Enter the new Republican House majority’s budget proposal for FY2012. It’s a truly revolutionary document, proposing significant reforms that have as their sources ideas from a variety of places, including research published by IPI advocating block grants for Medicaid and “premium support,” which functions similar to a voucher, for Medicare.

"My worst experience was the financial crisis of September 2008," said Rep. Paul Ryan, chairman of the House Ways & Means Committee, on Tuesday. "What if the president and your representative saw it coming and could have prevented it from happening? What would you think of them if they didn't?"

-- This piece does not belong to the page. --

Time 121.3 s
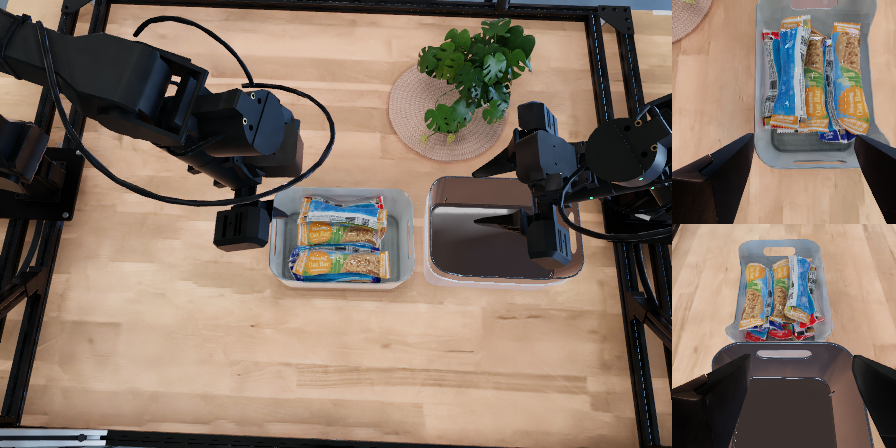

"This is the most predictable crisis in the history of our country," Ryan went on, drawing the obvious parallel to our current situation.

Republicans now hold the moral high ground on fiscal issues, taking an intellectually serious approach to solving our imminent fiscal problems. And the Ryan budget doesn’t savage the safety net, as some knee-jerk responses suggest. It rescues the safety net and ensures the continuation of social welfare policies through structural changes that preserve them and ensure their solvency.

By contrast, House Democrats didn’t even bother to pass a budget for FY2011. And President Obama’s recent budget proposal can best be described as a cynical cop-out, proposing increased spending levels and higher taxes, and assuming phantom revenue that everyone, including the Obama administration, knows will never happen.

When people say, “The Ryan budget is going nowhere,” they’re probably right, as least for now. But the real question is, why not? Who is standing in the way of fiscal sanity?